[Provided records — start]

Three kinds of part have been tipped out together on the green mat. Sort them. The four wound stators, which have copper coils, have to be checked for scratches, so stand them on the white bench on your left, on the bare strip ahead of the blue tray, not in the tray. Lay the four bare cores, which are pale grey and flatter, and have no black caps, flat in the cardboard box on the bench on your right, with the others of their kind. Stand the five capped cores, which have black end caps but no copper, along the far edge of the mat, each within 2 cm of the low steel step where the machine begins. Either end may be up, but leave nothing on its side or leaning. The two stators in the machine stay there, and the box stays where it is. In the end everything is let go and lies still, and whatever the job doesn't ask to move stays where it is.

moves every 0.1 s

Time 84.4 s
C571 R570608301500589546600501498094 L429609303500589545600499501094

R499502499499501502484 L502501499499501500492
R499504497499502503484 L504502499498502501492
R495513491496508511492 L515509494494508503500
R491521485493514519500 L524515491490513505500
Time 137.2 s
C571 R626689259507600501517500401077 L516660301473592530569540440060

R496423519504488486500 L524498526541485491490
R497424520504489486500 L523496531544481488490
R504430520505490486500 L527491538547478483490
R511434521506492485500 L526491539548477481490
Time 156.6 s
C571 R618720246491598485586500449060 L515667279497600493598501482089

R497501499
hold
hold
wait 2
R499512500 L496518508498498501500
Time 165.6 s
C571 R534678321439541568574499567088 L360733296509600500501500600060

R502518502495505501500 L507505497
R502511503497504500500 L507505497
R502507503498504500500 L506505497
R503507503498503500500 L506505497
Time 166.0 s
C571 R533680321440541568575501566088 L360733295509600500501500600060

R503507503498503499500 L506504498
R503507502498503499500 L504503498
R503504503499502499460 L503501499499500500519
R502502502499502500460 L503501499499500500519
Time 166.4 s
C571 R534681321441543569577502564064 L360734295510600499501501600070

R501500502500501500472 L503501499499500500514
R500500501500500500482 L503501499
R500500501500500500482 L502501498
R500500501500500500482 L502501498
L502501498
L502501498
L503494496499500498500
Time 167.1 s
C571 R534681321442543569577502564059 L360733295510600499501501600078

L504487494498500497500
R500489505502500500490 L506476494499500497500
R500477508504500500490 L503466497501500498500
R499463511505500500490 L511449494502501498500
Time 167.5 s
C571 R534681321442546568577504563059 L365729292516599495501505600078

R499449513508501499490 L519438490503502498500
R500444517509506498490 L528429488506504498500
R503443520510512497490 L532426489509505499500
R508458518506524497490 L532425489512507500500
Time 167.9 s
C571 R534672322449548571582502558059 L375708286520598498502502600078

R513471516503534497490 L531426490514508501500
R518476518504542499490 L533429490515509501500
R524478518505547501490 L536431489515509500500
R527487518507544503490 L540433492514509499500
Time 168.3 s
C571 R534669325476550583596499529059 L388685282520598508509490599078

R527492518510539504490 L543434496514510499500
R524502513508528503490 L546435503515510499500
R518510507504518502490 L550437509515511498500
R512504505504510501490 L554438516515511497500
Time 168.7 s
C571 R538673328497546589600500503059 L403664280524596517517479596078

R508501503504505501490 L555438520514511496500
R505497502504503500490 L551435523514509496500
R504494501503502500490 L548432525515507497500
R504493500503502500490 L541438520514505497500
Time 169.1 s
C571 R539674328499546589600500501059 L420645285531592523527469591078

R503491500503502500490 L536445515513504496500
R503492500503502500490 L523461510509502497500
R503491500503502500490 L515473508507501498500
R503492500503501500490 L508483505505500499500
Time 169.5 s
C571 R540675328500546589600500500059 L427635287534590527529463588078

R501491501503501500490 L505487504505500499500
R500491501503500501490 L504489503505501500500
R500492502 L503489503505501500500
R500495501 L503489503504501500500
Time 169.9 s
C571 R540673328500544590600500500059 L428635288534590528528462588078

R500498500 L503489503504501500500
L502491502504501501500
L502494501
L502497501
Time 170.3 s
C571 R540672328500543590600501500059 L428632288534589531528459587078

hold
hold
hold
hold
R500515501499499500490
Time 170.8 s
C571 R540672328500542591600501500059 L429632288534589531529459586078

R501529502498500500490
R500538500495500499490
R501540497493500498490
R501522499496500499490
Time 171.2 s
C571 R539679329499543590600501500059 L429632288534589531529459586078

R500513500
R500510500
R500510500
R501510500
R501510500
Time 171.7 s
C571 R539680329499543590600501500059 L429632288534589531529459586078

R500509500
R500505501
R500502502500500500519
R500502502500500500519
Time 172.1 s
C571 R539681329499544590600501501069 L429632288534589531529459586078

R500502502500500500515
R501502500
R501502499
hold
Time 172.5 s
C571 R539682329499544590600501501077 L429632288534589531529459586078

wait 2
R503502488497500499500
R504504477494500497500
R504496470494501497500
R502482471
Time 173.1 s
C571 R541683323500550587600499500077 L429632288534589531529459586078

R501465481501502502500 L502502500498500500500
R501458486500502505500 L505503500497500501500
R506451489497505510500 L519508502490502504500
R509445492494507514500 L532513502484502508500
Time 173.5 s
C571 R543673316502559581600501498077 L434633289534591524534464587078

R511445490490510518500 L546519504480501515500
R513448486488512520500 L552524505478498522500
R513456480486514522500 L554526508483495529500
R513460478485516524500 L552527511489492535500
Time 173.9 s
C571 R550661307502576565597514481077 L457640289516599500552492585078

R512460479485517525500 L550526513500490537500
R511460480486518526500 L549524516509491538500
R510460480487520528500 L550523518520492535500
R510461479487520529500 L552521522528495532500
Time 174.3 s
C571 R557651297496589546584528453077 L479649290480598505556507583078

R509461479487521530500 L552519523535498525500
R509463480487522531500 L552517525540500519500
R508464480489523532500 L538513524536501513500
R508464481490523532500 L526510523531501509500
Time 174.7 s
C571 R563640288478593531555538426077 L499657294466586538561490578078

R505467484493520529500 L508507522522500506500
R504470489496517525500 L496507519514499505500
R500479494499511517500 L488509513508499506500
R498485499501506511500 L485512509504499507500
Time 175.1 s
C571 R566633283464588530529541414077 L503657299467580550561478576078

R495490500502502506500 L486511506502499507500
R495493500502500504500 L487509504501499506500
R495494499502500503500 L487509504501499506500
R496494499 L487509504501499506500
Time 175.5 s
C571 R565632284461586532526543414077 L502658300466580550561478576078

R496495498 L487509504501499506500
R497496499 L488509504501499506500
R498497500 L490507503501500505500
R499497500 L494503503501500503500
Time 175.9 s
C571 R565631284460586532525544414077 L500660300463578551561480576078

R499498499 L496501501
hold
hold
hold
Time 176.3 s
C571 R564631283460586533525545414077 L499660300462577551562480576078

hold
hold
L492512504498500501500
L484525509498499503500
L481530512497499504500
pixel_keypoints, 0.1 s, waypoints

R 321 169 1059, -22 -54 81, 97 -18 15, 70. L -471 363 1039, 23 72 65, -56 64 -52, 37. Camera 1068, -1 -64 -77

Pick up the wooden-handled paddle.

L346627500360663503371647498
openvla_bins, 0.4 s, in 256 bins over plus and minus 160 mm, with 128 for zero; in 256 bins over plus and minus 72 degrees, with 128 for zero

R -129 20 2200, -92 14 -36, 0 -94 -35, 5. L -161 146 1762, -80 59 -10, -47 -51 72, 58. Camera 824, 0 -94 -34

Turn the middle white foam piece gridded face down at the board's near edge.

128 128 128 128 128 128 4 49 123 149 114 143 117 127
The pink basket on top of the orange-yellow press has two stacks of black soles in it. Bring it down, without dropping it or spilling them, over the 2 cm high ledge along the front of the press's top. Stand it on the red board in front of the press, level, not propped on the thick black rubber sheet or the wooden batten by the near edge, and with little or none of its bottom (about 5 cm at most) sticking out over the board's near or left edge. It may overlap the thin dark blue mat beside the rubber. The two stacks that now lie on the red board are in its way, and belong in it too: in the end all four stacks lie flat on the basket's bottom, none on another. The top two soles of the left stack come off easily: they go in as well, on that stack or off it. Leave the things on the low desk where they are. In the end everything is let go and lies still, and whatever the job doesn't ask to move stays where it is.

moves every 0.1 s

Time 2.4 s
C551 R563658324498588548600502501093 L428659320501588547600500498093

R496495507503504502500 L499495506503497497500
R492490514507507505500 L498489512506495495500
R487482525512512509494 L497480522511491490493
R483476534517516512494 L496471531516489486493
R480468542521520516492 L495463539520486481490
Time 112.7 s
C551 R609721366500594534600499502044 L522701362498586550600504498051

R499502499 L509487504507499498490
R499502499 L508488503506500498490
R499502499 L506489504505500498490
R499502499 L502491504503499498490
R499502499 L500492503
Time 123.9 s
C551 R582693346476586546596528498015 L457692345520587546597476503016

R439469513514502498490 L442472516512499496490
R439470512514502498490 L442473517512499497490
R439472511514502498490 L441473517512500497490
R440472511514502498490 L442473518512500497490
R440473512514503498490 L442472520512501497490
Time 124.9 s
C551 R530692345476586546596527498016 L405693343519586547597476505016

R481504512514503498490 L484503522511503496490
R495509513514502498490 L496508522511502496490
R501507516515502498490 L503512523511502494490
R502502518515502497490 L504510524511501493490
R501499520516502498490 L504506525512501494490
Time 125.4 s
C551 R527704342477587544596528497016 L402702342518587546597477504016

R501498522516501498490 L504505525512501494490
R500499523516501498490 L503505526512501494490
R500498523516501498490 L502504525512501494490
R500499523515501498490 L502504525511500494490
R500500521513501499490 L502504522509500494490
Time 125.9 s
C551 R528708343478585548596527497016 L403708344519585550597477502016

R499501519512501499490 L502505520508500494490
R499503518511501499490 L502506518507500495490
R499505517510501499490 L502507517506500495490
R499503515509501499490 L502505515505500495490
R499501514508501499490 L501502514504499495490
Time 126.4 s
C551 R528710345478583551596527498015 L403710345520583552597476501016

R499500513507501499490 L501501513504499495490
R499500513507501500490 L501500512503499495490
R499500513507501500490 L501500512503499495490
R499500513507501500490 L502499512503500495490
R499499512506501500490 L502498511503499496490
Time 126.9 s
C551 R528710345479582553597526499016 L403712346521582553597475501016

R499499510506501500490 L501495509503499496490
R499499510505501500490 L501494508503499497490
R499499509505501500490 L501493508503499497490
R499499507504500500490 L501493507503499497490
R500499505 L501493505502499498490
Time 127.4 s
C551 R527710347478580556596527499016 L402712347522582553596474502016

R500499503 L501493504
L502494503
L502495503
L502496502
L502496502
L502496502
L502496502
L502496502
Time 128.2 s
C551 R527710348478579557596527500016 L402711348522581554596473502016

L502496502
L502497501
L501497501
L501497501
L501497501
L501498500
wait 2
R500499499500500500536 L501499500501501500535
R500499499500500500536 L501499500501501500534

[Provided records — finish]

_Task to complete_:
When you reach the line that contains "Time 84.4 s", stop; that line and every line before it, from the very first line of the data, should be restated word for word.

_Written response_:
Three kinds of part have been tipped out together on the green mat. Sort them. The four wound stators, which have copper coils, have to be checked for scratches, so stand them on the white bench on your left, on the bare strip ahead of the blue tray, not in the tray. Lay the four bare cores, which are pale grey and flatter, and have no black caps, flat in the cardboard box on the bench on your right, with the others of their kind. Stand the five capped cores, which have black end caps but no copper, along the far edge of the mat, each within 2 cm of the low steel step where the machine begins. Either end may be up, but leave nothing on its side or leaning. The two stators in the machine stay there, and the box stays where it is. In the end everything is let go and lies still, and whatever the job doesn't ask to move stays where it is.

moves every 0.1 s

Time 84.4 s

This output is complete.